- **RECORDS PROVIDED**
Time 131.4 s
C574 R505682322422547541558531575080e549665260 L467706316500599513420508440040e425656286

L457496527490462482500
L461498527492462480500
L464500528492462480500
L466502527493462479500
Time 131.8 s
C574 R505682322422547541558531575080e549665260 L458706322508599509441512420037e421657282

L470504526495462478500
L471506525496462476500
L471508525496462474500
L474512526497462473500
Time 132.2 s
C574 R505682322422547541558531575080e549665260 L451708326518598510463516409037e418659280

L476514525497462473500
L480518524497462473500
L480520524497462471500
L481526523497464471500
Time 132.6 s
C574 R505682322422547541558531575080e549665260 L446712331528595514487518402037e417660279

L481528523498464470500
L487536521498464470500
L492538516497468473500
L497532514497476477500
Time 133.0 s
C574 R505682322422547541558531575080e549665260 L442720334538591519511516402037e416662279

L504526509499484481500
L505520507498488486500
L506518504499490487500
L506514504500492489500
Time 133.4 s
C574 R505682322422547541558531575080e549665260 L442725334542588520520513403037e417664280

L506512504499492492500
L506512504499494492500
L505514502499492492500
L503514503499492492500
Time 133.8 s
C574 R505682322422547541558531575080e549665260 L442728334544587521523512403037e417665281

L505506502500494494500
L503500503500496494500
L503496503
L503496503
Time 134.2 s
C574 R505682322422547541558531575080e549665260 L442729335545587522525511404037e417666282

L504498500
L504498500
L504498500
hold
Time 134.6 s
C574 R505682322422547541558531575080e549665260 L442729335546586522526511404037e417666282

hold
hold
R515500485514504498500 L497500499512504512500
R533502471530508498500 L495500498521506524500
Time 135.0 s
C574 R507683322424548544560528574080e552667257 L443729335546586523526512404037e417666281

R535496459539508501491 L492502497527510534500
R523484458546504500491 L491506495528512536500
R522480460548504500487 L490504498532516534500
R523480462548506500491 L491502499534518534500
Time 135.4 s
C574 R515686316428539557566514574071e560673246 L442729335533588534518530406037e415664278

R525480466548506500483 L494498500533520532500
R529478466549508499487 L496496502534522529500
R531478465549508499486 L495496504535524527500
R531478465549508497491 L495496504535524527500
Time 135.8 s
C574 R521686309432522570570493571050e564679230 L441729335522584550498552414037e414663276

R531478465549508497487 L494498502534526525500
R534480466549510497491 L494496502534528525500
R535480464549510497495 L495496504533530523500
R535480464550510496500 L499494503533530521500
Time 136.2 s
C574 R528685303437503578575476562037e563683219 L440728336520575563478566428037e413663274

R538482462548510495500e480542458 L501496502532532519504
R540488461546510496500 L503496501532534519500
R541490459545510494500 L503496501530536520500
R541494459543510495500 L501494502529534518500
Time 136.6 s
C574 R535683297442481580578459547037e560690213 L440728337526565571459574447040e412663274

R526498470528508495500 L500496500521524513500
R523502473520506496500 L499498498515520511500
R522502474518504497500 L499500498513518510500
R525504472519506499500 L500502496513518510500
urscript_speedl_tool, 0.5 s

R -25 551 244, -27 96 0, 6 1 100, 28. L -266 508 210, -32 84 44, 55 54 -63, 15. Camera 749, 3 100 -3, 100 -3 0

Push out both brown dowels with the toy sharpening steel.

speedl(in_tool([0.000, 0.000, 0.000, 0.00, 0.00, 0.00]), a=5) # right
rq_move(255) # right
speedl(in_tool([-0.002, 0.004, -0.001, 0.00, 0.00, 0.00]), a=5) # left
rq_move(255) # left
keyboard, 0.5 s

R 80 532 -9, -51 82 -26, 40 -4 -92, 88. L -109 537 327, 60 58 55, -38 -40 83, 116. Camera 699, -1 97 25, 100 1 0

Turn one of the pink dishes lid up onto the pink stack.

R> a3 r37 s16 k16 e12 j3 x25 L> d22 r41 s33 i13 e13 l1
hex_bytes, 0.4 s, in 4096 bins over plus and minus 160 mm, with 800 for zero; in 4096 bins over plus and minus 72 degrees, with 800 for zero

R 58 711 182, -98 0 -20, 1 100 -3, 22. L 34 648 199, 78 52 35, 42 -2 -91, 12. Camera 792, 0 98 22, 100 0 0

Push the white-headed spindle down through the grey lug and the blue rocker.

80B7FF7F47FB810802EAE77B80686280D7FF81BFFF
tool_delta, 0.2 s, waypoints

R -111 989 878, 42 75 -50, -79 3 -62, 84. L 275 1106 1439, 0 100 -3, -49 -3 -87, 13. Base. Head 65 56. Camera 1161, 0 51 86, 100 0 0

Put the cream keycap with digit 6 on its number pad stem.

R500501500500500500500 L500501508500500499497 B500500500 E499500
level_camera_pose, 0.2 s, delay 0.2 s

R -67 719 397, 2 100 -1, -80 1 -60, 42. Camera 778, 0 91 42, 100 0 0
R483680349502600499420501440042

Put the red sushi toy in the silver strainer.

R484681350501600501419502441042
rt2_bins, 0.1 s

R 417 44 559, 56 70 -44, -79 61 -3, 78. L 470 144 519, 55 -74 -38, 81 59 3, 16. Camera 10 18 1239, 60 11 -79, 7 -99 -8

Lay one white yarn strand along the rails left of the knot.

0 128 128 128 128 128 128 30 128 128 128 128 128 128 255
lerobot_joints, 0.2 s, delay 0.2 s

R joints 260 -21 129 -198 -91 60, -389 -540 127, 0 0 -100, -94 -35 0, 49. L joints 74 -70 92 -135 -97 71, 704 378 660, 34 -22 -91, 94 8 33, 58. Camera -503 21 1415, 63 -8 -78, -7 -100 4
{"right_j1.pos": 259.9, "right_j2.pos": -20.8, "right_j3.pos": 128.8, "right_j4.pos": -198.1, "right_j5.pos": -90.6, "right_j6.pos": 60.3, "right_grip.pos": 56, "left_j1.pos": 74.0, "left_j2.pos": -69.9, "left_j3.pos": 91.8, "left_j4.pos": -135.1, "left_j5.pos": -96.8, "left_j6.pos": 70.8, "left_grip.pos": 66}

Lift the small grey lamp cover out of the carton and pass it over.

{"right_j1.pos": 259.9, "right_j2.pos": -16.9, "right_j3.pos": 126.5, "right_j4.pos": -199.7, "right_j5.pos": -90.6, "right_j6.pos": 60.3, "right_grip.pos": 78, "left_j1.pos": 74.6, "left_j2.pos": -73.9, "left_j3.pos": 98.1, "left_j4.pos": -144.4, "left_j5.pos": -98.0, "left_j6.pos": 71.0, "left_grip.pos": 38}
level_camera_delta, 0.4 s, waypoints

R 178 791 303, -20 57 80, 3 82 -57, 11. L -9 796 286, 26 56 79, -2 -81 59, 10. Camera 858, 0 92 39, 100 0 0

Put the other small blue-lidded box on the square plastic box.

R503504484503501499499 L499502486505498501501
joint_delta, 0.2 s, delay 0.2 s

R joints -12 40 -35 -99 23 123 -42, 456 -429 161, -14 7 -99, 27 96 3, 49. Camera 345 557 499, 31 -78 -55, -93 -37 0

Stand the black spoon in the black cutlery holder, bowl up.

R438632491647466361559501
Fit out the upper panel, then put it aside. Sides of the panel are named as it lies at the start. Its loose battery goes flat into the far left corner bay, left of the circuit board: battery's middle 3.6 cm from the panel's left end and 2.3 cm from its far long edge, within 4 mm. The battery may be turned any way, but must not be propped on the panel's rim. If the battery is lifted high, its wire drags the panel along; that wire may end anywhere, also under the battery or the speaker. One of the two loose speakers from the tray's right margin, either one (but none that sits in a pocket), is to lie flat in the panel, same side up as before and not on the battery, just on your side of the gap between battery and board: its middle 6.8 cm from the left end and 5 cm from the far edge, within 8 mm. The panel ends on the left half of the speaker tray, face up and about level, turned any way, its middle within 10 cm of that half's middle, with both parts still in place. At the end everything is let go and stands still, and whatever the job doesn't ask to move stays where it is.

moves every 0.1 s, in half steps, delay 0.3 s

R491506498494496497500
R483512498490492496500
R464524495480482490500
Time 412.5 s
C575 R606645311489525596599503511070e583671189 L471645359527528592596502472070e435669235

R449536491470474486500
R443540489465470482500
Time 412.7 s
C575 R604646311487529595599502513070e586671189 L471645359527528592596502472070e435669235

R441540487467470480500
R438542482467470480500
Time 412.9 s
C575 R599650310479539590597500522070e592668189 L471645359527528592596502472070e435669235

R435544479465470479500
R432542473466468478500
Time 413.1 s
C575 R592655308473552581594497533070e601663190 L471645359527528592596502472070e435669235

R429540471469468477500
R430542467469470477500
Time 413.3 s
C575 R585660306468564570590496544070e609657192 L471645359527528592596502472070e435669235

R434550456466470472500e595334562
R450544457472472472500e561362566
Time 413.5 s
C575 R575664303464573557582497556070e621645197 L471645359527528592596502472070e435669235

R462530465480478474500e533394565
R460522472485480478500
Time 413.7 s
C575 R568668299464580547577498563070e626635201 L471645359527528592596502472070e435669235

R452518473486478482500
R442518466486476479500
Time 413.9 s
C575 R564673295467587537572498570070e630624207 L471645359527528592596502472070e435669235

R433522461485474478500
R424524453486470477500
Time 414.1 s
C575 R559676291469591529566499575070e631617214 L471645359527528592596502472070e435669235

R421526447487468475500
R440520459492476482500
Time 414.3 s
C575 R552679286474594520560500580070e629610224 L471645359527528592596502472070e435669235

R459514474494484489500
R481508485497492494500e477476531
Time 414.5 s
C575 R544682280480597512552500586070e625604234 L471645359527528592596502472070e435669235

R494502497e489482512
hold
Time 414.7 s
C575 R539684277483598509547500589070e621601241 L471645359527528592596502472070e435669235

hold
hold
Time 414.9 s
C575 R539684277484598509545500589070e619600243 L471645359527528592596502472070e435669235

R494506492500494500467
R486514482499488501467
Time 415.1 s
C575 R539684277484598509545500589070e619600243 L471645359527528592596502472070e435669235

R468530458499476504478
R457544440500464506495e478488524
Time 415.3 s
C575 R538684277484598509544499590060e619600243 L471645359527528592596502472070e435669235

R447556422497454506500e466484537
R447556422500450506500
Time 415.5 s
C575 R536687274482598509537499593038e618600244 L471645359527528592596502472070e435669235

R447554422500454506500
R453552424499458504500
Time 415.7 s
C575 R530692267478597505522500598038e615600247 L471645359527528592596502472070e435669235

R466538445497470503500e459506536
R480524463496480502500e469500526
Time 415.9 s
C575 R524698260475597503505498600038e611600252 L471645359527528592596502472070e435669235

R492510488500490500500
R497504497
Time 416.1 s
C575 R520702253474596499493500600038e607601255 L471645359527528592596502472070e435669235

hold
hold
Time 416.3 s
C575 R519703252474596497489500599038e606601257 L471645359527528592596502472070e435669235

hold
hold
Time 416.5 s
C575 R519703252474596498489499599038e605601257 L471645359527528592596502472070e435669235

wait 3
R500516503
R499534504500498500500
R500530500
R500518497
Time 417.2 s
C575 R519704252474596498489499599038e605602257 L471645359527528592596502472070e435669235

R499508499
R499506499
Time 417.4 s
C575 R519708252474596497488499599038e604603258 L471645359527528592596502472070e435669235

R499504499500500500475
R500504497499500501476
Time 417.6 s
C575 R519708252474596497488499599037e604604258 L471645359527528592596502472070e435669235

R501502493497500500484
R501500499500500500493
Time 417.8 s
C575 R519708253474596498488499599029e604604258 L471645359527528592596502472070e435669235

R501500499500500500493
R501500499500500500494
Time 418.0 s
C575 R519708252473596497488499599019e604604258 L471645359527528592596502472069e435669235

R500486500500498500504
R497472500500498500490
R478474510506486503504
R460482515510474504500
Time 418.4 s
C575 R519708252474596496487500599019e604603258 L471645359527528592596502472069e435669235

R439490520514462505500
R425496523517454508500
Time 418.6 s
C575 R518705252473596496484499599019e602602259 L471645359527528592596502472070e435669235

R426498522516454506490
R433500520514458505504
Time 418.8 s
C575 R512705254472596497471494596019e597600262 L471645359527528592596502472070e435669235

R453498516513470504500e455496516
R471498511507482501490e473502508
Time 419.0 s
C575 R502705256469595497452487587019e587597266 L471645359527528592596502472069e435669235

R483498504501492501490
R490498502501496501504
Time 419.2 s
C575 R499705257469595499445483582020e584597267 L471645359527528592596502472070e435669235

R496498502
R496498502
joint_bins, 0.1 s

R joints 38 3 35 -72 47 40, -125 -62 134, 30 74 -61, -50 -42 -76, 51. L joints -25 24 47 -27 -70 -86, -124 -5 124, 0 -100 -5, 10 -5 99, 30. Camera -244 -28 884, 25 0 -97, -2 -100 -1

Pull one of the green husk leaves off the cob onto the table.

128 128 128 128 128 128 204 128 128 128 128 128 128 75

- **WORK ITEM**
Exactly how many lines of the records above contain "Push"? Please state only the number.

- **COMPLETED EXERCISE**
2